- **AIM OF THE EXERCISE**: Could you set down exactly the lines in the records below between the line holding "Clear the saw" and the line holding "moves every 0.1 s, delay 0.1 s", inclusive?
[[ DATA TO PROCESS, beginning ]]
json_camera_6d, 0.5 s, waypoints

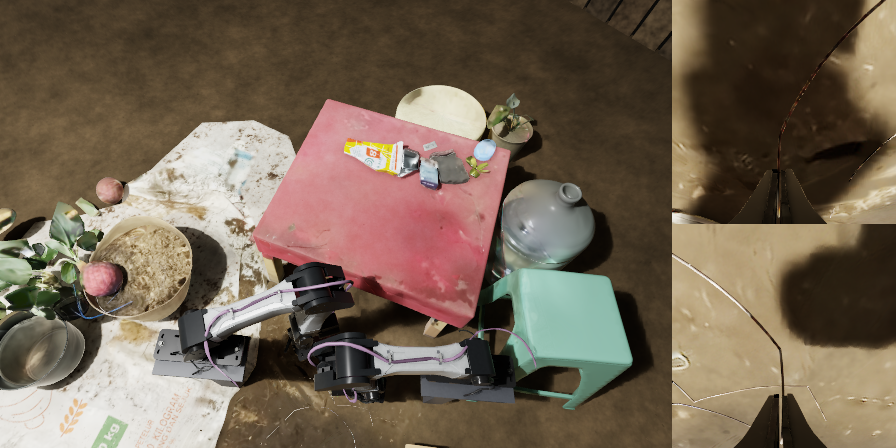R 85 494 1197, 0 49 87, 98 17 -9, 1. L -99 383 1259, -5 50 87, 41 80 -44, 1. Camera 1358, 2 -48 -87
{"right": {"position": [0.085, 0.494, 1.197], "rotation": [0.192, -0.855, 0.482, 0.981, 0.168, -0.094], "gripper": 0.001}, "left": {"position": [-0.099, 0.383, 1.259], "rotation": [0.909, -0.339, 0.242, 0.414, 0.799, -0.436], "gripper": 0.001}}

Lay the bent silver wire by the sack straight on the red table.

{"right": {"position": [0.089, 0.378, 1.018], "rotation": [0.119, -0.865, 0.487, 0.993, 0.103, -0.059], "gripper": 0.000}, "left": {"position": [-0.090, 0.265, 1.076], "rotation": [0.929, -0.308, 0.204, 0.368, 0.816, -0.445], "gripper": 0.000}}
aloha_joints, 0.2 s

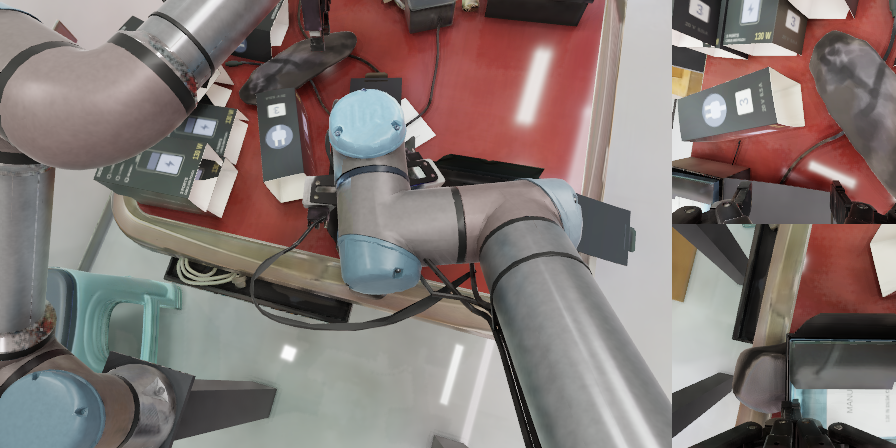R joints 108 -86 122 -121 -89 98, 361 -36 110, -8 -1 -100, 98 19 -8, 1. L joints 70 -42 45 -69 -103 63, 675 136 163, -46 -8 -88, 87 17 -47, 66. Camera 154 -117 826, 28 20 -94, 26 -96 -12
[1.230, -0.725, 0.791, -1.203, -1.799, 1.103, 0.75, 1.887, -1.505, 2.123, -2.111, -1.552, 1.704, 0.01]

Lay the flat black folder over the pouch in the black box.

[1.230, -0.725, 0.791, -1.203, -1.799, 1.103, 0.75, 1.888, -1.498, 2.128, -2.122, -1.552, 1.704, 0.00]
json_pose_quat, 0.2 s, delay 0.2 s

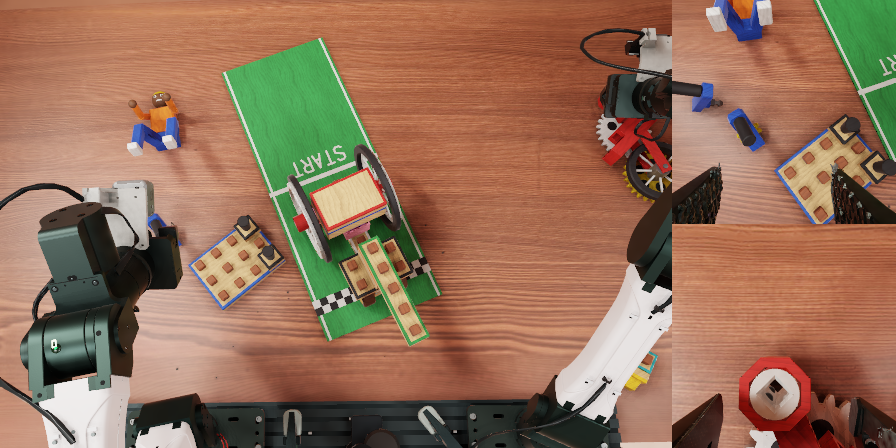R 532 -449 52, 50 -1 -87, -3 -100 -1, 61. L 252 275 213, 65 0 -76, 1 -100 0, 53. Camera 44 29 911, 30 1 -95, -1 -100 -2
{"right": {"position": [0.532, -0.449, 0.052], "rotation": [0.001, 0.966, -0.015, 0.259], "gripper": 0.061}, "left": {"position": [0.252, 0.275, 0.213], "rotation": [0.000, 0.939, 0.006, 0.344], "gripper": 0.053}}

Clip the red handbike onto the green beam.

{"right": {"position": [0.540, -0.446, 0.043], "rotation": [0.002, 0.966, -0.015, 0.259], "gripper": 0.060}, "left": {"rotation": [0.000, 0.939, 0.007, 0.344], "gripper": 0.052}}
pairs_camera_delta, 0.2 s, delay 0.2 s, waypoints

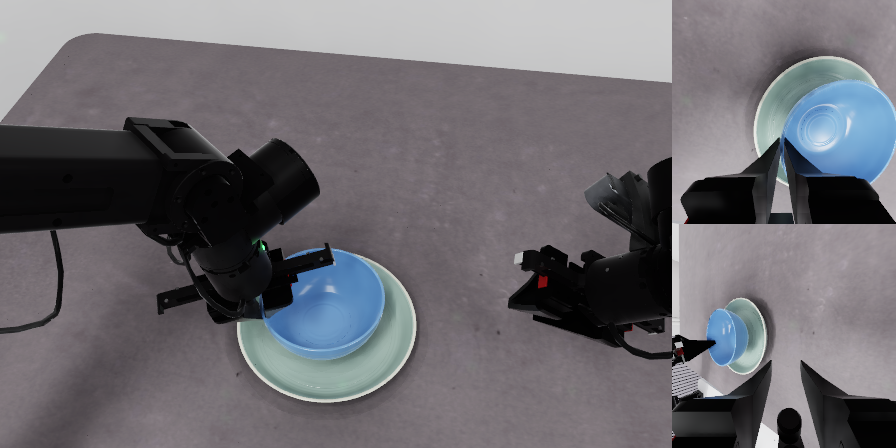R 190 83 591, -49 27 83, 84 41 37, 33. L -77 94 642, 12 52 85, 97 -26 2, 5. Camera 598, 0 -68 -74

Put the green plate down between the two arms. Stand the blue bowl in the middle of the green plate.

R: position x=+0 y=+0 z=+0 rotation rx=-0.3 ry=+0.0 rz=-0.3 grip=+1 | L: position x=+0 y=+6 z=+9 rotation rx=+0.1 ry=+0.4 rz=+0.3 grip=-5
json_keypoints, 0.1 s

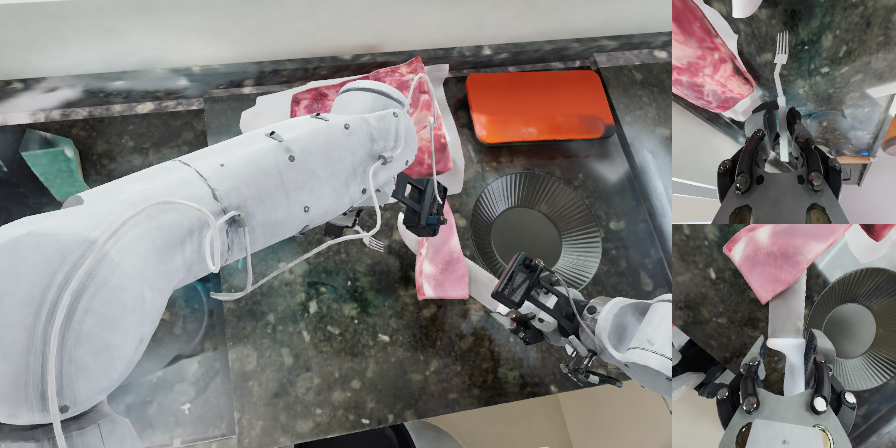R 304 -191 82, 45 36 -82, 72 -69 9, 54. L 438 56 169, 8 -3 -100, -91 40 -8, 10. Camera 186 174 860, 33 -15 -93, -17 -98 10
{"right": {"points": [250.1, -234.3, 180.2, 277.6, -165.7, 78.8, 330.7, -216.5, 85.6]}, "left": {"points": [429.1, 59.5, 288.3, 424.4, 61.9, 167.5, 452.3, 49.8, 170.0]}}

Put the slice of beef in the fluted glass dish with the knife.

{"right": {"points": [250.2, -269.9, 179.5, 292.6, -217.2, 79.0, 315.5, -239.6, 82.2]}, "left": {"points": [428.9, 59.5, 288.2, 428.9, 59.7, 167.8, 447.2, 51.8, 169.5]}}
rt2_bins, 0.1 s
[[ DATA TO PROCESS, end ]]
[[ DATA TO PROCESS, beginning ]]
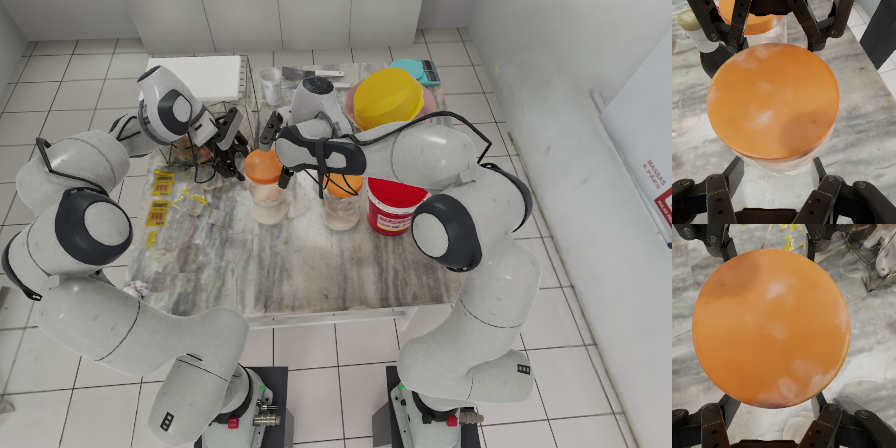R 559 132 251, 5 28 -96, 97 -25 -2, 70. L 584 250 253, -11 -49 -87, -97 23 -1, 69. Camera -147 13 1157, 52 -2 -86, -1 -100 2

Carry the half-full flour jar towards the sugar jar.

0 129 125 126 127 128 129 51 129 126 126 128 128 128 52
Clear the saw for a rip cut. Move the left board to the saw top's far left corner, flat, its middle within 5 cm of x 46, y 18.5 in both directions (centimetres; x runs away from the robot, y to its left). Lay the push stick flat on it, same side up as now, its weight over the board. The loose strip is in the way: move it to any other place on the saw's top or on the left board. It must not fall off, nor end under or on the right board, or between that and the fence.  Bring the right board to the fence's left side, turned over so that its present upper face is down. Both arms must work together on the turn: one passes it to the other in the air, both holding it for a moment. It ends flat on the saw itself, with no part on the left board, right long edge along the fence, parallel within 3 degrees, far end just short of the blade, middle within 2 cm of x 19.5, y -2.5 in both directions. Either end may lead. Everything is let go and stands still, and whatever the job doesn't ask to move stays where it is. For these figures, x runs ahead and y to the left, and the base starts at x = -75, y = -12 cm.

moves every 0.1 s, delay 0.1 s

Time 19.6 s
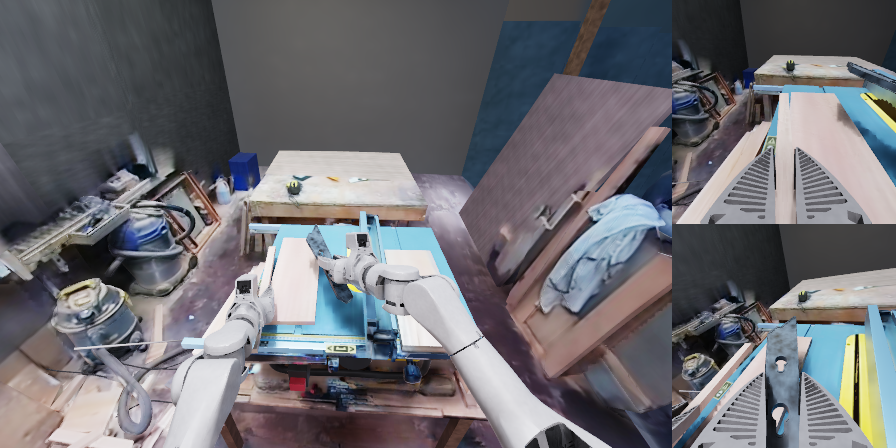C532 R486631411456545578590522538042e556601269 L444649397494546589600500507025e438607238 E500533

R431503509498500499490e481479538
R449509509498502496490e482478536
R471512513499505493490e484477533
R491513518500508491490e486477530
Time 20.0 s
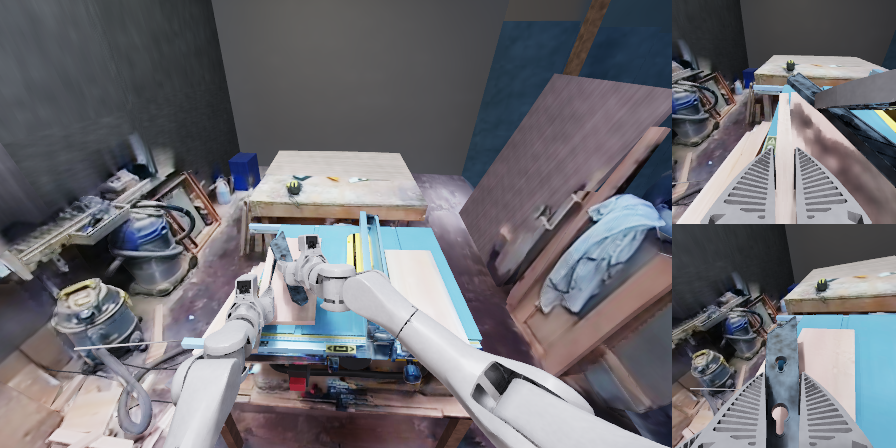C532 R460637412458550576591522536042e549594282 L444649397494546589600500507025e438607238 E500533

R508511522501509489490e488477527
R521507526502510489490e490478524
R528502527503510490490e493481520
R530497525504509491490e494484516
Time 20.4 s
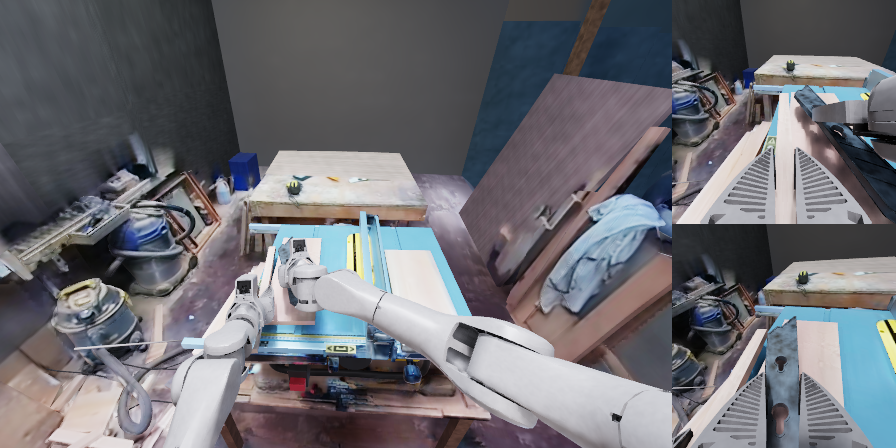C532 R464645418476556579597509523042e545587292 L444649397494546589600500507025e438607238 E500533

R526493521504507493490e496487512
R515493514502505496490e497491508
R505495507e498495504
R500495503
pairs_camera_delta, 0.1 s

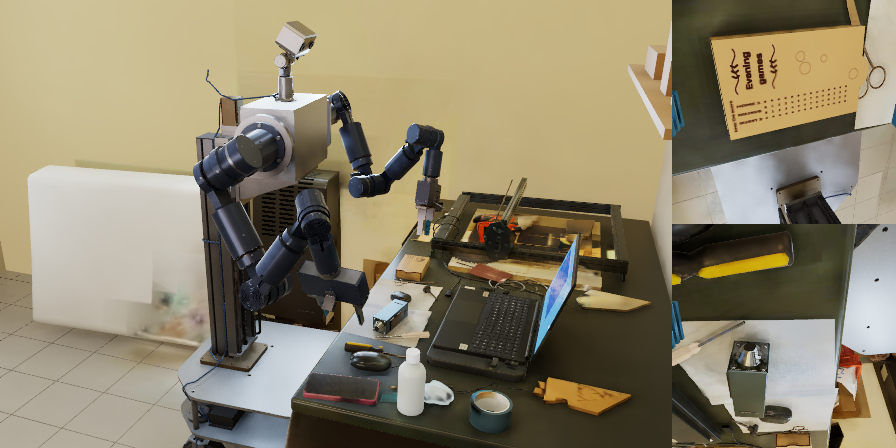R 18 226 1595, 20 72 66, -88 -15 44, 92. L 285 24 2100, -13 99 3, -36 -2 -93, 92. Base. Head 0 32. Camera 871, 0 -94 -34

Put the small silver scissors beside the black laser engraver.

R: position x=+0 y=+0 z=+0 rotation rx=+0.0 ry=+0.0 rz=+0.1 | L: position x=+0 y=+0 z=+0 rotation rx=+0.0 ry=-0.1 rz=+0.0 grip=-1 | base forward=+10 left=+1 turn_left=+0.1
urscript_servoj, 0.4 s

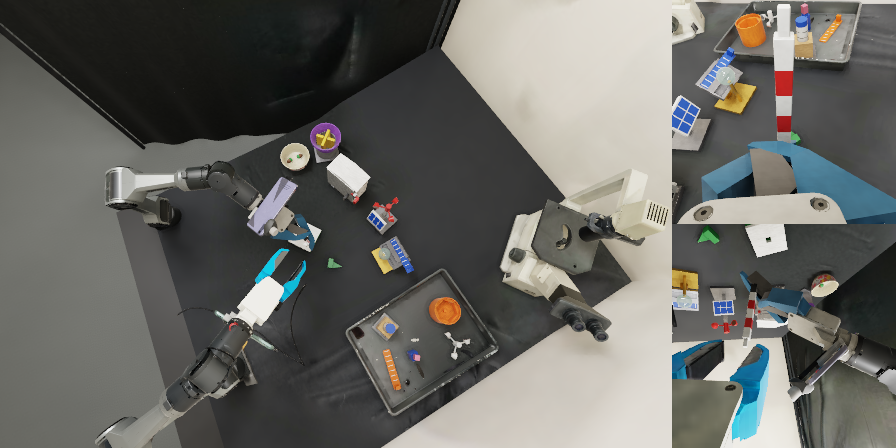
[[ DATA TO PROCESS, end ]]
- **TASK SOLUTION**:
Clear the saw for a rip cut. Move the left board to the saw top's far left corner, flat, its middle within 5 cm of x 46, y 18.5 in both directions (centimetres; x runs away from the robot, y to its left). Lay the push stick flat on it, same side up as now, its weight over the board. The loose strip is in the way: move it to any other place on the saw's top or on the left board. It must not fall off, nor end under or on the right board, or between that and the fence.  Bring the right board to the fence's left side, turned over so that its present upper face is down. Both arms must work together on the turn: one passes it to the other in the air, both holding it for a moment. It ends flat on the saw itself, with no part on the left board, right long edge along the fence, parallel within 3 degrees, far end just short of the blade, middle within 2 cm of x 19.5, y -2.5 in both directions. Either end may lead. Everything is let go and stands still, and whatever the job doesn't ask to move stays where it is. For these figures, x runs ahead and y to the left, and the base starts at x = -75, y = -12 cm.

moves every 0.1 s, delay 0.1 s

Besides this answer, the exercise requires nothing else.